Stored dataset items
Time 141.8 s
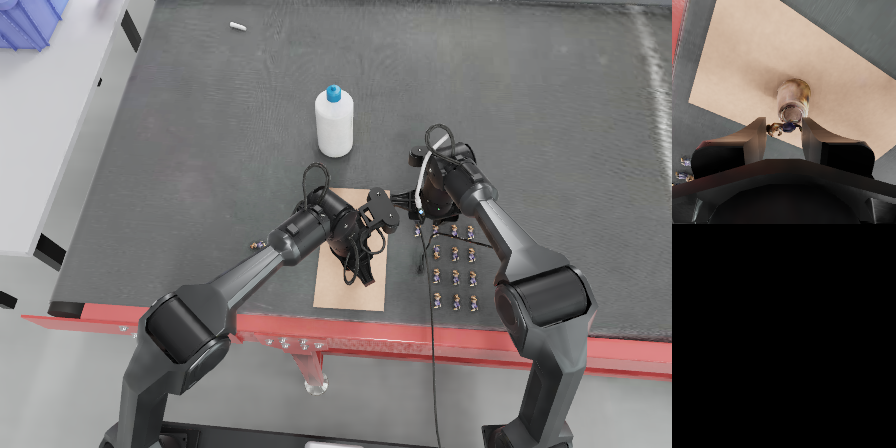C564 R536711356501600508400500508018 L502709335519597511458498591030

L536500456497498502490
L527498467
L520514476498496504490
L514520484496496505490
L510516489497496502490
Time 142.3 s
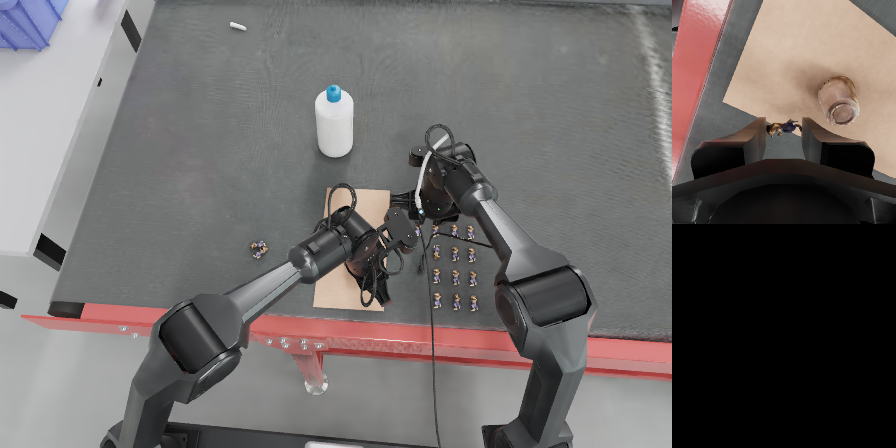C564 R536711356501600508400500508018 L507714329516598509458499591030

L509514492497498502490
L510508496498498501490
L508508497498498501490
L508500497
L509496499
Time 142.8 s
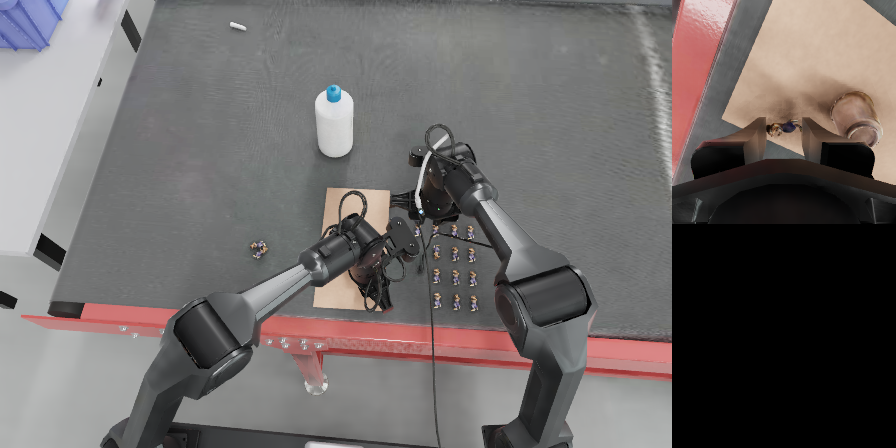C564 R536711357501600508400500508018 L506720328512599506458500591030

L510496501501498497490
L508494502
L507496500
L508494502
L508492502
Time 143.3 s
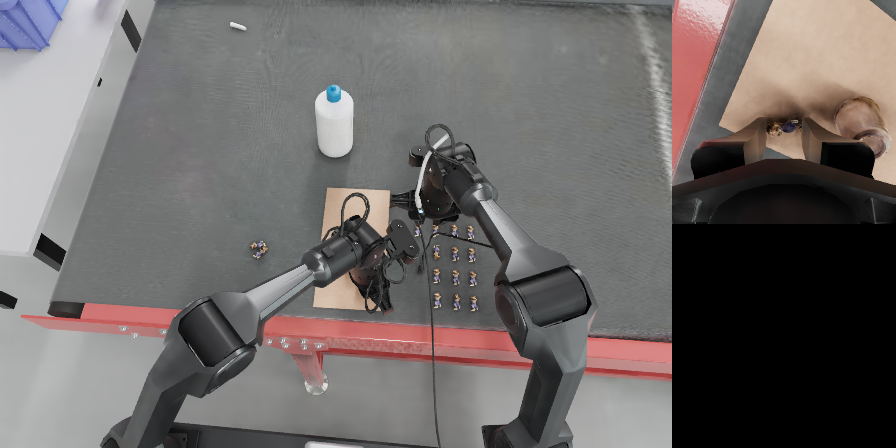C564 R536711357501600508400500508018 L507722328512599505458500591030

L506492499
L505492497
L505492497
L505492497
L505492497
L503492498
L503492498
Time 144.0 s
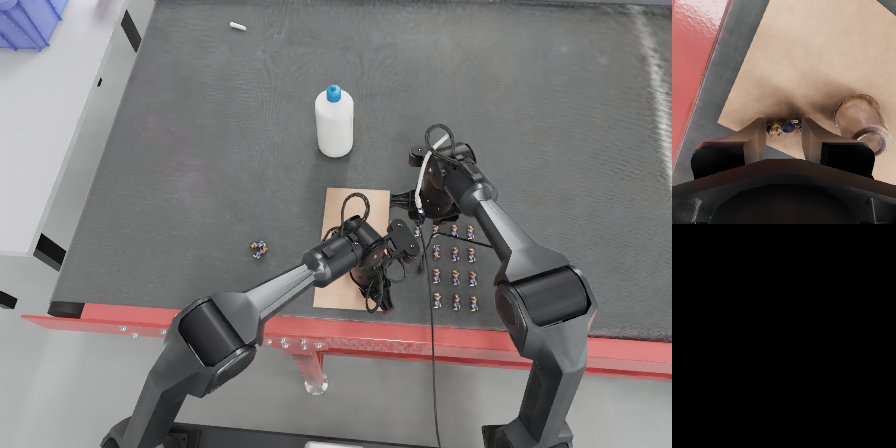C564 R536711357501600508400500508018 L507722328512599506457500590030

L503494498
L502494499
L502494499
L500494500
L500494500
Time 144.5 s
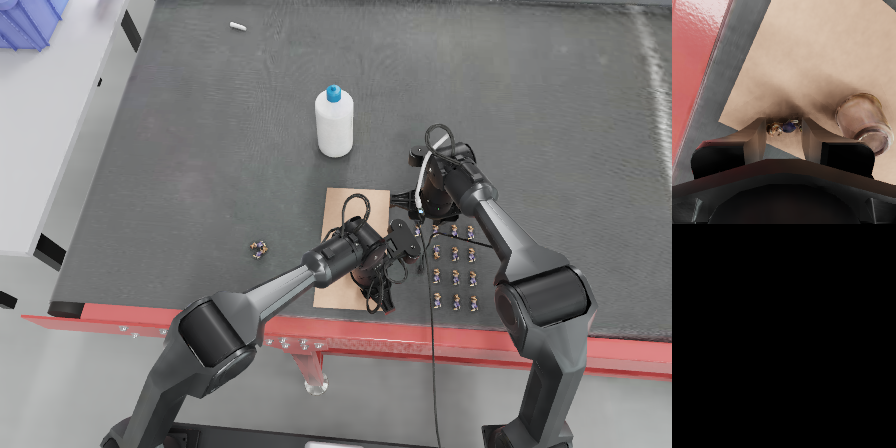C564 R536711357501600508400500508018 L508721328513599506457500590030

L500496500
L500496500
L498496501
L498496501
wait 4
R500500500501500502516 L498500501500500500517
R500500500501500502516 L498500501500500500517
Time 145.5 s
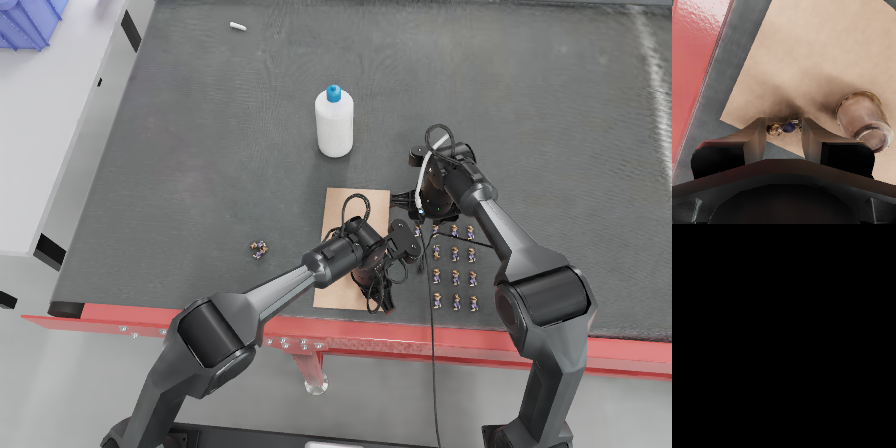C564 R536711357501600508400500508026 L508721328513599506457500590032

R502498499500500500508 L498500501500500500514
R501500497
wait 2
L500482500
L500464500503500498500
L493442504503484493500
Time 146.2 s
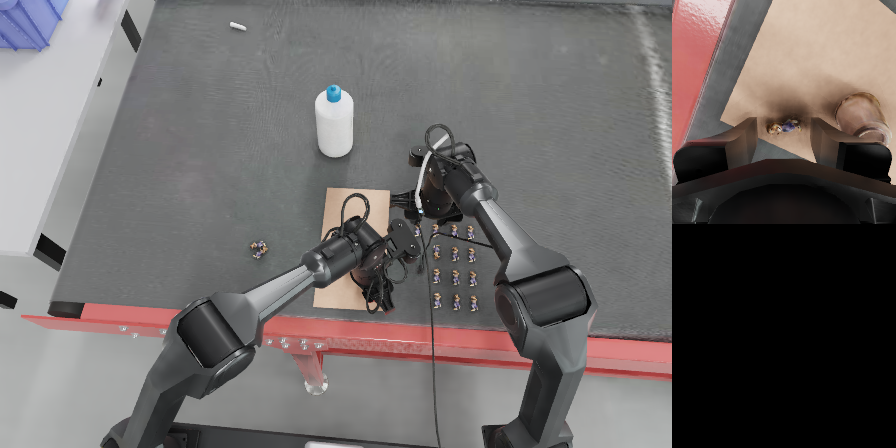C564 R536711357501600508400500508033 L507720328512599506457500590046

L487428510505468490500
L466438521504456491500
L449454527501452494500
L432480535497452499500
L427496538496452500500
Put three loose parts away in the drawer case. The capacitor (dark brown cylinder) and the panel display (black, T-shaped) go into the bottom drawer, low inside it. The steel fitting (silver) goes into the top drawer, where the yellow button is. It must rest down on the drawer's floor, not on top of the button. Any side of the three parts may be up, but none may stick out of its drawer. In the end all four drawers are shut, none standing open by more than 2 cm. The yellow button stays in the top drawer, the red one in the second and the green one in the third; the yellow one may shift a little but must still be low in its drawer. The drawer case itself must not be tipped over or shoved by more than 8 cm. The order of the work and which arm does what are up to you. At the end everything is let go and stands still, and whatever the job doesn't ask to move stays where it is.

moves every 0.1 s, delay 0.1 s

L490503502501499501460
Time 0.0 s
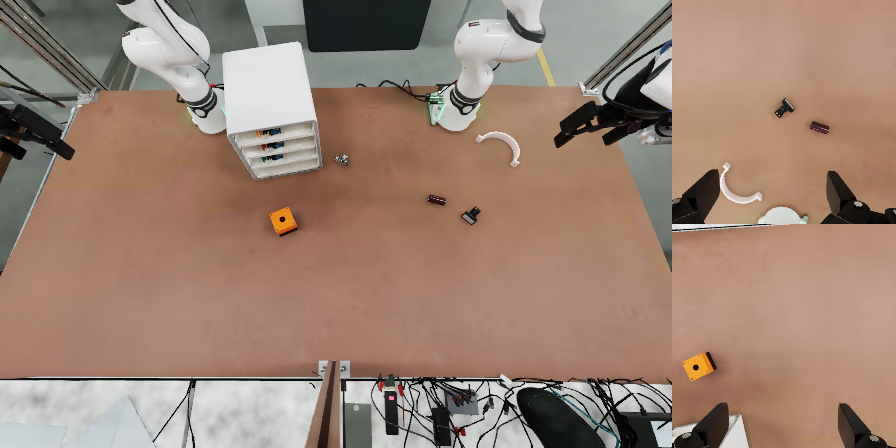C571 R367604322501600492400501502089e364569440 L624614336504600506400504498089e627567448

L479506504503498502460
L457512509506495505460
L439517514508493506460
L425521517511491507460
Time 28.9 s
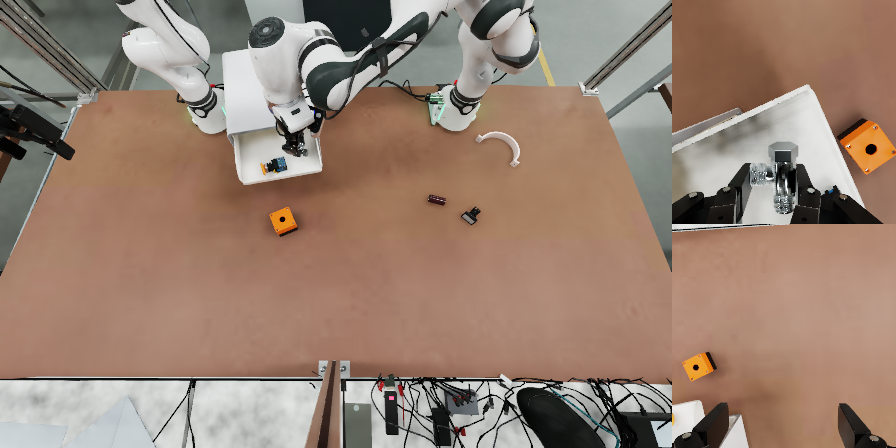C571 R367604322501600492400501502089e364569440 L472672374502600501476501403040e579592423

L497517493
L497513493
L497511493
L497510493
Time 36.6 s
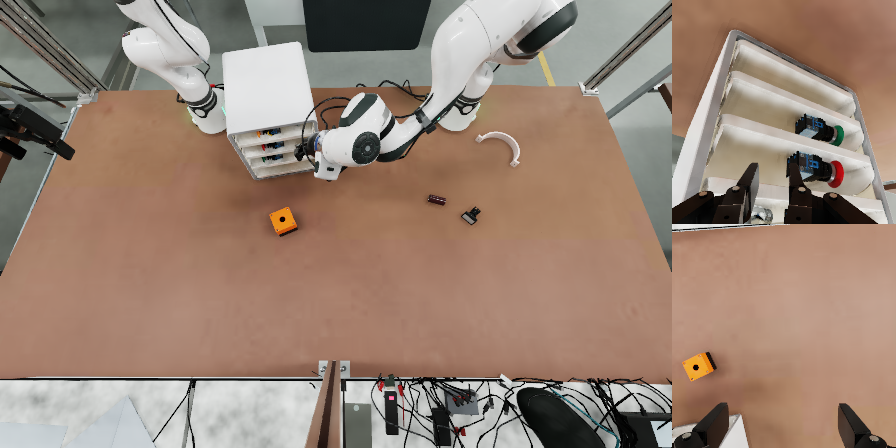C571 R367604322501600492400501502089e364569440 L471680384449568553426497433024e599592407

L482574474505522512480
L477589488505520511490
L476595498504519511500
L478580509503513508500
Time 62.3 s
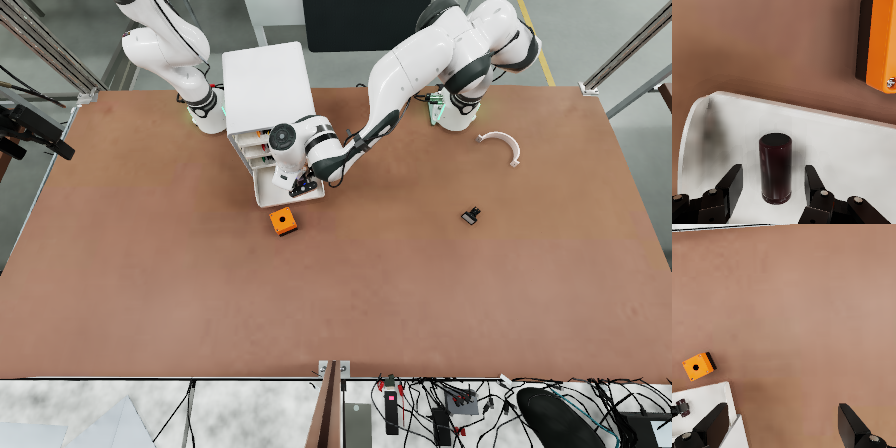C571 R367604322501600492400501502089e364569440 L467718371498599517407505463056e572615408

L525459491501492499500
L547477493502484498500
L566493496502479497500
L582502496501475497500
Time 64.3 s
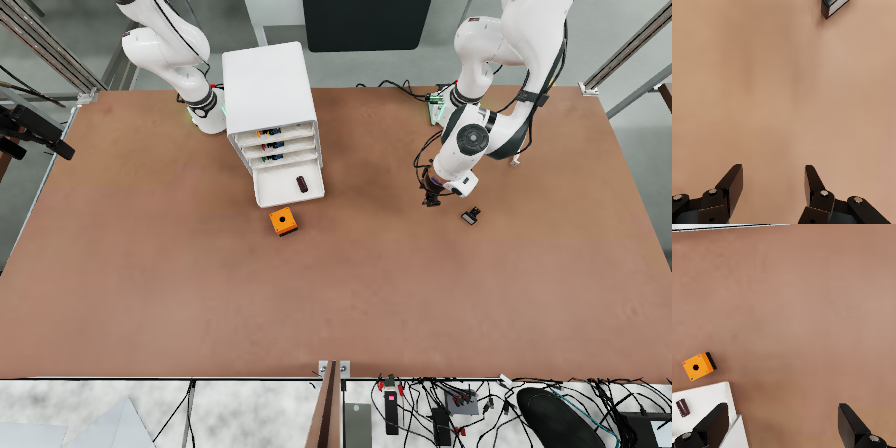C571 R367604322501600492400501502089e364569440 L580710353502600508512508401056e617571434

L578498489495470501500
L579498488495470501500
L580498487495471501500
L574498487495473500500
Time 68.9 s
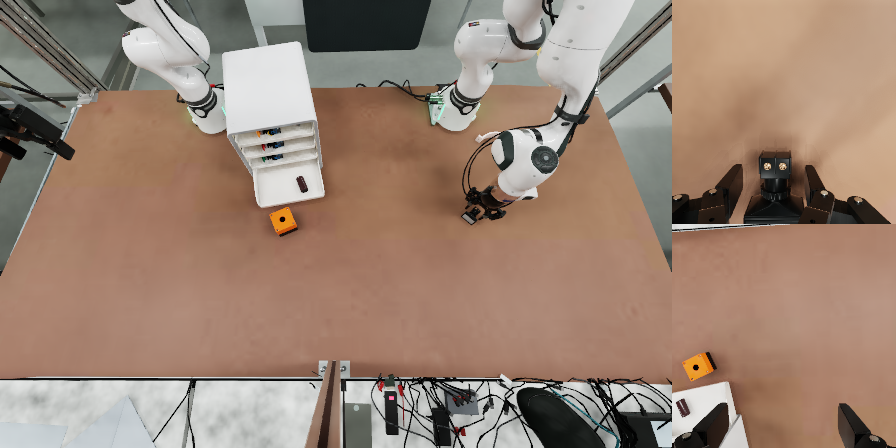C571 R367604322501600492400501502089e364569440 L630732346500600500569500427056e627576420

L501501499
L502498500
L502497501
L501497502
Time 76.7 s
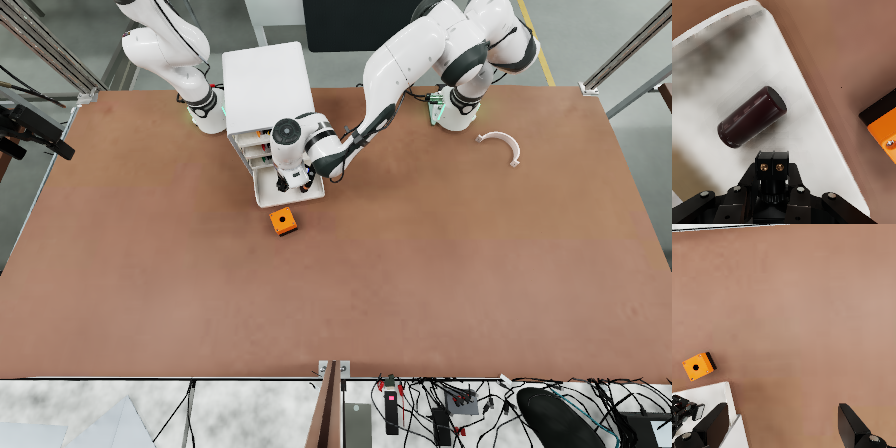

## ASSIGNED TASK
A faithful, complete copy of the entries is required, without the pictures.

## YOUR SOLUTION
Time 141.8 s
C564 R536711356501600508400500508018 L502709335519597511458498591030

L536500456497498502490
L527498467
L520514476498496504490
L514520484496496505490
L510516489497496502490
Time 142.3 s
C564 R536711356501600508400500508018 L507714329516598509458499591030

L509514492497498502490
L510508496498498501490
L508508497498498501490
L508500497
L509496499
Time 142.8 s
C564 R536711357501600508400500508018 L506720328512599506458500591030

L510496501501498497490
L508494502
L507496500
L508494502
L508492502
Time 143.3 s
C564 R536711357501600508400500508018 L507722328512599505458500591030

L506492499
L505492497
L505492497
L505492497
L505492497
L503492498
L503492498
Time 144.0 s
C564 R536711357501600508400500508018 L507722328512599506457500590030

L503494498
L502494499
L502494499
L500494500
L500494500
Time 144.5 s
C564 R536711357501600508400500508018 L508721328513599506457500590030

L500496500
L500496500
L498496501
L498496501
wait 4
R500500500501500502516 L498500501500500500517
R500500500501500502516 L498500501500500500517
Time 145.5 s
C564 R536711357501600508400500508026 L508721328513599506457500590032

R502498499500500500508 L498500501500500500514
R501500497
wait 2
L500482500
L500464500503500498500
L493442504503484493500
Time 146.2 s
C564 R536711357501600508400500508033 L507720328512599506457500590046

L487428510505468490500
L466438521504456491500
L449454527501452494500
L432480535497452499500
L427496538496452500500
Put three loose parts away in the drawer case. The capacitor (dark brown cylinder) and the panel display (black, T-shaped) go into the bottom drawer, low inside it. The steel fitting (silver) goes into the top drawer, where the yellow button is. It must rest down on the drawer's floor, not on top of the button. Any side of the three parts may be up, but none may stick out of its drawer. In the end all four drawers are shut, none standing open by more than 2 cm. The yellow button stays in the top drawer, the red one in the second and the green one in the third; the yellow one may shift a little but must still be low in its drawer. The drawer case itself must not be tipped over or shoved by more than 8 cm. The order of the work and which arm does what are up to you. At the end everything is let go and stands still, and whatever the job doesn't ask to move stays where it is.

moves every 0.1 s, delay 0.1 s

L490503502501499501460
Time 0.0 s
C571 R367604322501600492400501502089e364569440 L624614336504600506400504498089e627567448

L479506504503498502460
L457512509506495505460
L439517514508493506460
L425521517511491507460
Time 28.9 s
C571 R367604322501600492400501502089e364569440 L472672374502600501476501403040e579592423

L497517493
L497513493
L497511493
L497510493
Time 36.6 s
C571 R367604322501600492400501502089e364569440 L471680384449568553426497433024e599592407

L482574474505522512480
L477589488505520511490
L476595498504519511500
L478580509503513508500
Time 62.3 s
C571 R367604322501600492400501502089e364569440 L467718371498599517407505463056e572615408

L525459491501492499500
L547477493502484498500
L566493496502479497500
L582502496501475497500
Time 64.3 s
C571 R367604322501600492400501502089e364569440 L580710353502600508512508401056e617571434

L578498489495470501500
L579498488495470501500
L580498487495471501500
L574498487495473500500
Time 68.9 s
C571 R367604322501600492400501502089e364569440 L630732346500600500569500427056e627576420

L501501499
L502498500
L502497501
L501497502
Time 76.7 s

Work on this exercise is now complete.